Of major concern, says Berelowitz, is that the percentage of respondents making use of education policies has decreased dramatically in just a year from 31% in 2012 to 19% in 2013.
Furthermore, he says the percentage of parents with dependent children who are saving for their children's education has decreased each year for the last four years - from 55% of respondents in 2010 to 40% in 2013. "The 2013 result also marks a significant drop from 2012, when approximately 50% of the respondents with dependent children indicated that they were saving for their children's education."
The survey also found that the drop in the incidents of savings for education was apparent across all income levels. These findings are particularly worrisome when coupled with the fact that 38% of respondents had neither a retirement annuity nor a pension or provident fund in place. Almost 40% of respondents said they would rely on their children to take care of them financially in their old age. This figure is up from 26% in 2010. Among people earning less than R 6 000 per month, this figure is even higher: 51%.

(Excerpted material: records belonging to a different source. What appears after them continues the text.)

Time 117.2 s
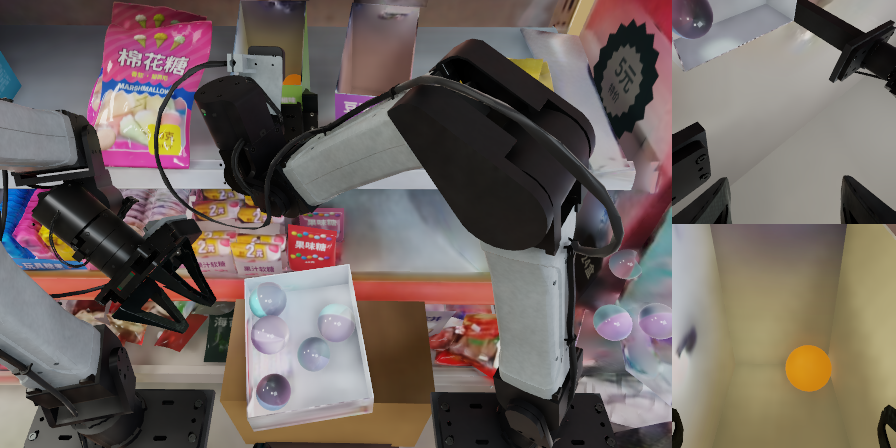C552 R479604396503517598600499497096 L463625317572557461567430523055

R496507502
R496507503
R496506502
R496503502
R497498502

"The longer consumers remain tied to short-term debt and its high interest rates, the longer it will be before they can allocate money to long-term savings that build wealth," says Berelowitz.
Interestingly, confidence levels in South African financial institutions remain high and are in fact the highest recorded to date. However, Nicholson points out that overall optimism levels are the lowest measured so far, with only 55% saying they're confident in the SA economy, down from 58% in July 2011.